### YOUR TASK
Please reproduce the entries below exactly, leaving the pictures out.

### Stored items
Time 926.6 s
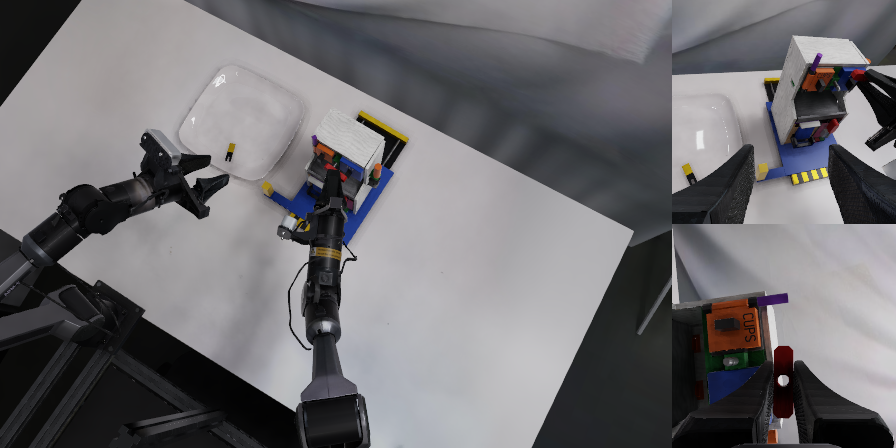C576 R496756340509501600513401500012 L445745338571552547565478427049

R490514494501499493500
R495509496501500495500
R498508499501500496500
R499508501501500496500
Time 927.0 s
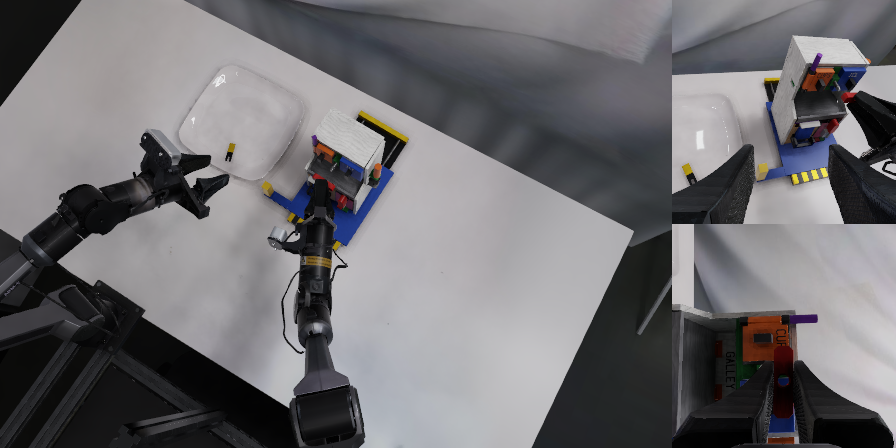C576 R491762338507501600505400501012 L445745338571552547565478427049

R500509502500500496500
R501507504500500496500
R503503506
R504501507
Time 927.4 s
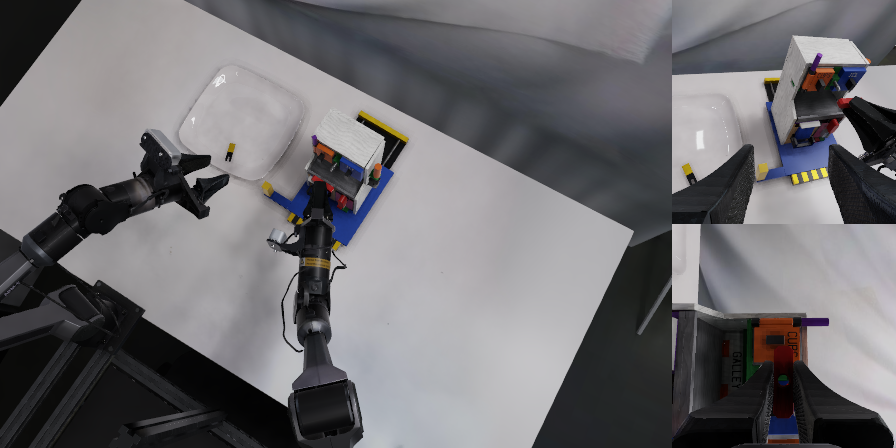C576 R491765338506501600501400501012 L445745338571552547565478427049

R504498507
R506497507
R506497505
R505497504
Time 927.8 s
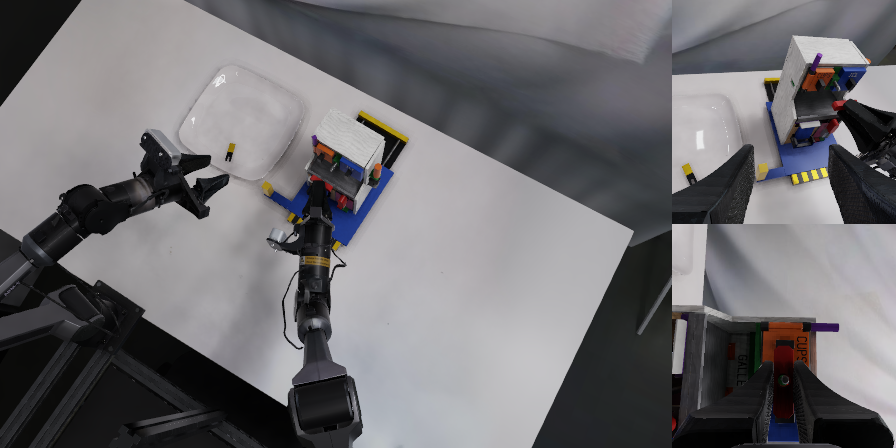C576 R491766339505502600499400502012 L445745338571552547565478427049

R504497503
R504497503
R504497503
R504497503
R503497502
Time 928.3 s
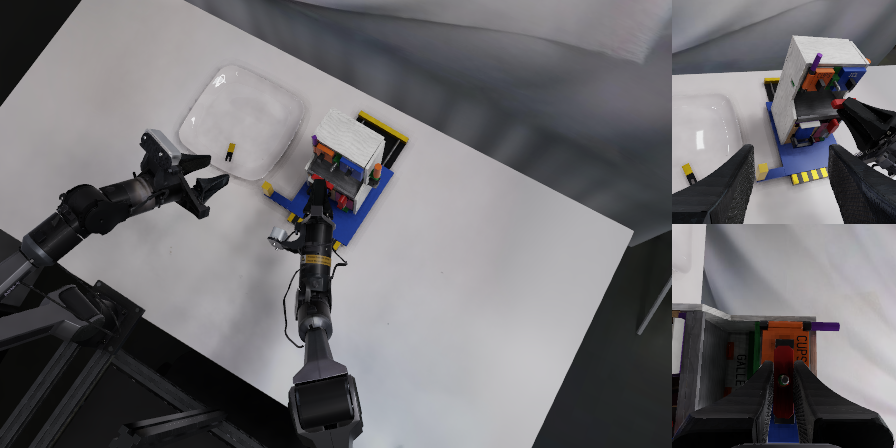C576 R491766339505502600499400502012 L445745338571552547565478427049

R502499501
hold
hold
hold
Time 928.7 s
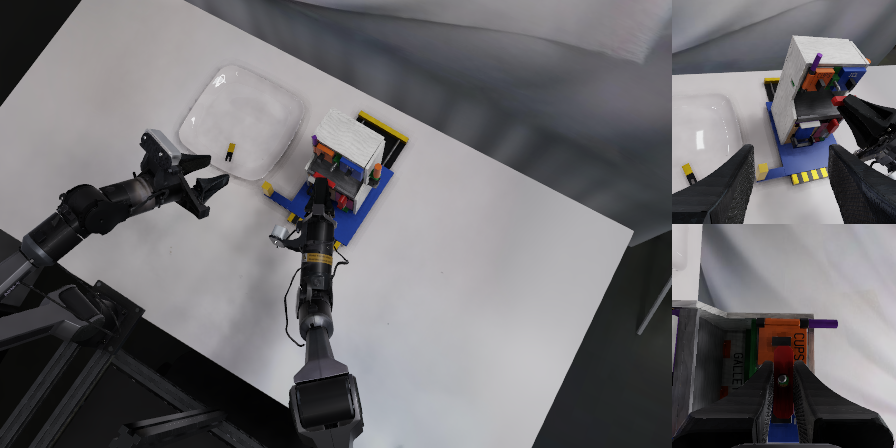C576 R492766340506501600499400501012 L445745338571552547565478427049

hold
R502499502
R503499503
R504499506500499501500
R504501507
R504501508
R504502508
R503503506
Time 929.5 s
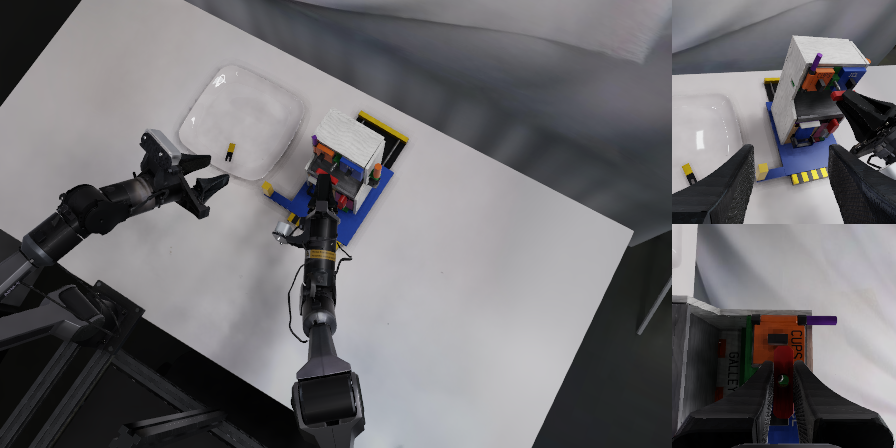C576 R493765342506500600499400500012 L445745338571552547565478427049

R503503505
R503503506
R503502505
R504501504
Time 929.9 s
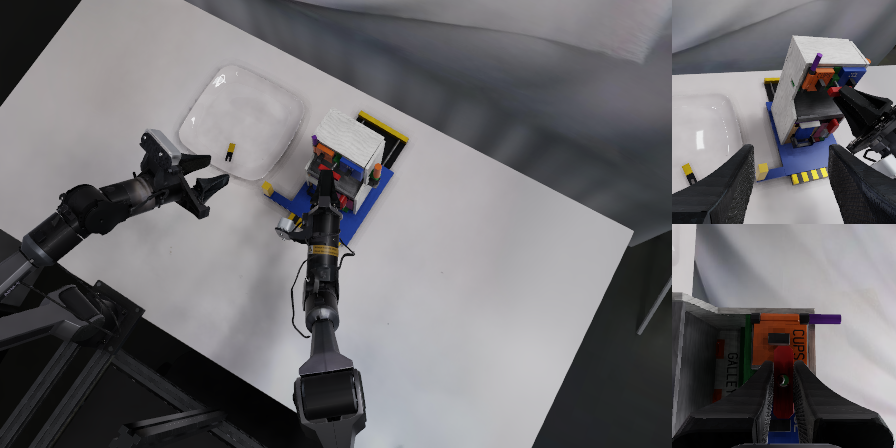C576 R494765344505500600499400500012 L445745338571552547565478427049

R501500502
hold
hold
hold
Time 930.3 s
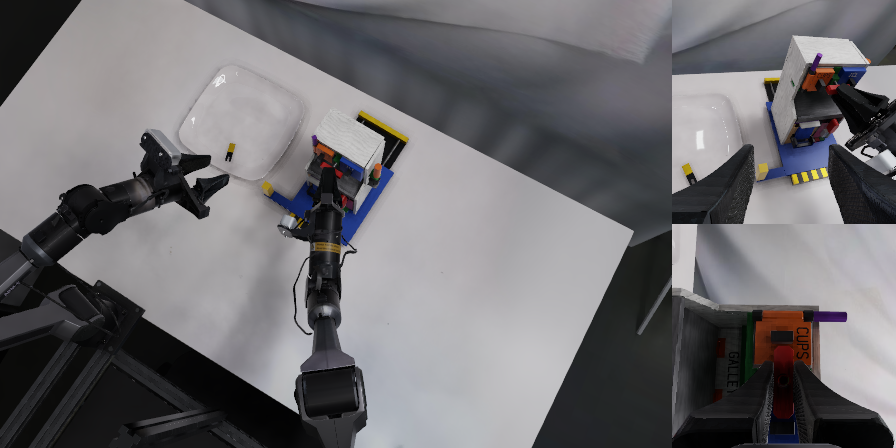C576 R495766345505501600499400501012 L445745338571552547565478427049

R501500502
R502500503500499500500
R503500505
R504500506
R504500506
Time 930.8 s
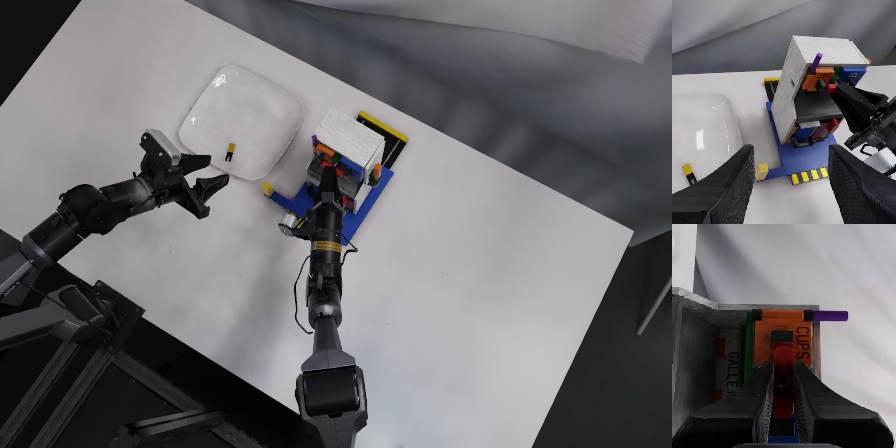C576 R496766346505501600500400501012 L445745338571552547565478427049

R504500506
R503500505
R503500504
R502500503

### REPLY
Time 926.6 s
C576 R496756340509501600513401500012 L445745338571552547565478427049

R490514494501499493500
R495509496501500495500
R498508499501500496500
R499508501501500496500
Time 927.0 s
C576 R491762338507501600505400501012 L445745338571552547565478427049

R500509502500500496500
R501507504500500496500
R503503506
R504501507
Time 927.4 s
C576 R491765338506501600501400501012 L445745338571552547565478427049

R504498507
R506497507
R506497505
R505497504
Time 927.8 s
C576 R491766339505502600499400502012 L445745338571552547565478427049

R504497503
R504497503
R504497503
R504497503
R503497502
Time 928.3 s
C576 R491766339505502600499400502012 L445745338571552547565478427049

R502499501
hold
hold
hold
Time 928.7 s
C576 R492766340506501600499400501012 L445745338571552547565478427049

hold
R502499502
R503499503
R504499506500499501500
R504501507
R504501508
R504502508
R503503506
Time 929.5 s
C576 R493765342506500600499400500012 L445745338571552547565478427049

R503503505
R503503506
R503502505
R504501504
Time 929.9 s
C576 R494765344505500600499400500012 L445745338571552547565478427049

R501500502
hold
hold
hold
Time 930.3 s
C576 R495766345505501600499400501012 L445745338571552547565478427049

R501500502
R502500503500499500500
R503500505
R504500506
R504500506
Time 930.8 s
C576 R496766346505501600500400501012 L445745338571552547565478427049

R504500506
R503500505
R503500504
R502500503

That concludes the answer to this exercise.